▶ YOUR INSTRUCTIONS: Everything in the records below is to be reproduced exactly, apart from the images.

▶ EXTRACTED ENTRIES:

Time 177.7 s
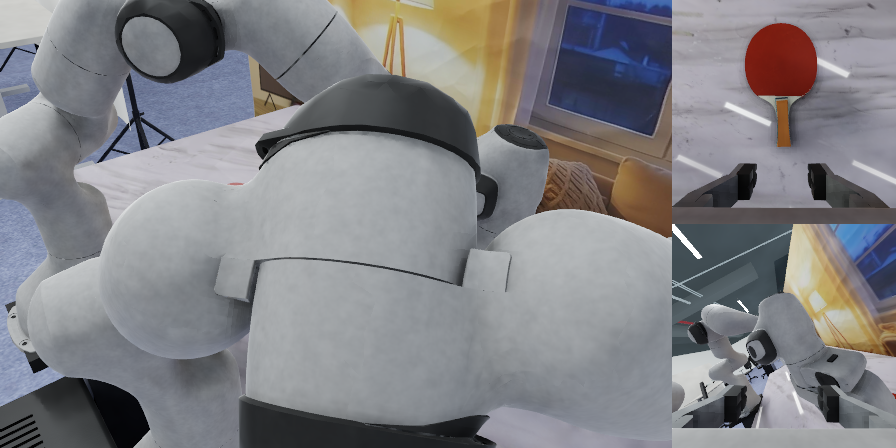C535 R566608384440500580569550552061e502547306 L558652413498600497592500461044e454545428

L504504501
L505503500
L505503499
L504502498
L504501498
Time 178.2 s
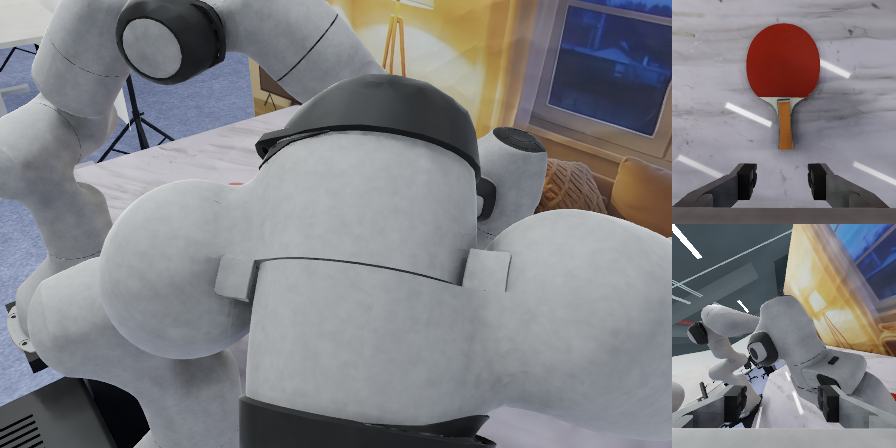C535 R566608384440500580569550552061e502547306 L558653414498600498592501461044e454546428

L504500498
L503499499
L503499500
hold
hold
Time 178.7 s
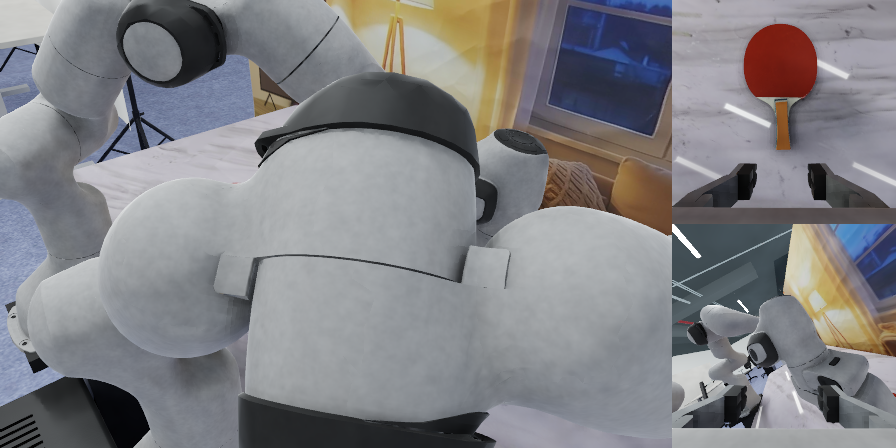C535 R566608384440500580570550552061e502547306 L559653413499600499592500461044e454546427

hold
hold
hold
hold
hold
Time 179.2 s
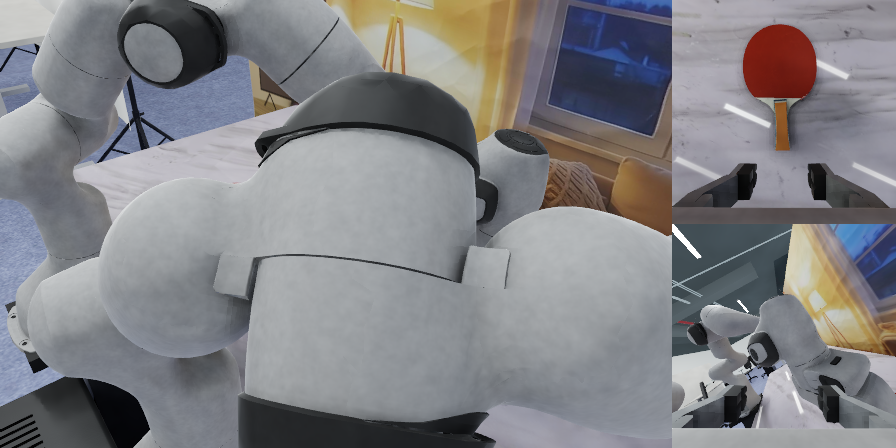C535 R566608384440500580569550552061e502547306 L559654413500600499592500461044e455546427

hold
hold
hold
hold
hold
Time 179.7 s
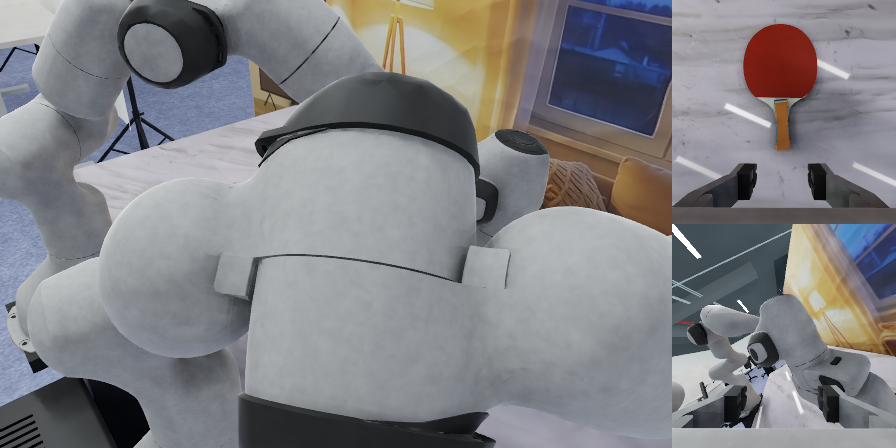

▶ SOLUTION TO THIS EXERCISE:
Time 177.7 s
C535 R566608384440500580569550552061e502547306 L558652413498600497592500461044e454545428

L504504501
L505503500
L505503499
L504502498
L504501498
Time 178.2 s
C535 R566608384440500580569550552061e502547306 L558653414498600498592501461044e454546428

L504500498
L503499499
L503499500
hold
hold
Time 178.7 s
C535 R566608384440500580570550552061e502547306 L559653413499600499592500461044e454546427

hold
hold
hold
hold
hold
Time 179.2 s
C535 R566608384440500580569550552061e502547306 L559654413500600499592500461044e455546427

hold
hold
hold
hold
hold
Time 179.7 s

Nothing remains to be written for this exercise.